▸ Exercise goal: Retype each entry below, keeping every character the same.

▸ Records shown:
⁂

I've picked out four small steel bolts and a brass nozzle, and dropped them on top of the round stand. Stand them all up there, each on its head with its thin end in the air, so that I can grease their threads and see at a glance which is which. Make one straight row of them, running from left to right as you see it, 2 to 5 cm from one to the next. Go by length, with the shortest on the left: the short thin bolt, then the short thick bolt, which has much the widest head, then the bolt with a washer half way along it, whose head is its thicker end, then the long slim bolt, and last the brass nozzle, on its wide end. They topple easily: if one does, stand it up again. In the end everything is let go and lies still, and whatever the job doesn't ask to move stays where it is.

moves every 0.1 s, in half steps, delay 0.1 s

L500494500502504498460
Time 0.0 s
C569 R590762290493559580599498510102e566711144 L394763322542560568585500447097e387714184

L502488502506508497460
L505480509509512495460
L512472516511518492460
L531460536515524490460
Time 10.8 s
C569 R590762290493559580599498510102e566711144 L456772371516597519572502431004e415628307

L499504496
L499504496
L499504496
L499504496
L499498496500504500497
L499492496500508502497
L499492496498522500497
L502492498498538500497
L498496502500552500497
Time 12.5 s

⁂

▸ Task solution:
I've picked out four small steel bolts and a brass nozzle, and dropped them on top of the round stand. Stand them all up there, each on its head with its thin end in the air, so that I can grease their threads and see at a glance which is which. Make one straight row of them, running from left to right as you see it, 2 to 5 cm from one to the next. Go by length, with the shortest on the left: the short thin bolt, then the short thick bolt, which has much the widest head, then the bolt with a washer half way along it, whose head is its thicker end, then the long slim bolt, and last the brass nozzle, on its wide end. They topple easily: if one does, stand it up again. In the end everything is let go and lies still, and whatever the job doesn't ask to move stays where it is.

moves every 0.1 s, in half steps, delay 0.1 s

L500494500502504498460
Time 0.0 s
C569 R590762290493559580599498510102e566711144 L394763322542560568585500447097e387714184

L502488502506508497460
L505480509509512495460
L512472516511518492460
L531460536515524490460
Time 10.8 s
C569 R590762290493559580599498510102e566711144 L456772371516597519572502431004e415628307

L499504496
L499504496
L499504496
L499504496
L499498496500504500497
L499492496500508502497
L499492496498522500497
L502492498498538500497
L498496502500552500497
Time 12.5 s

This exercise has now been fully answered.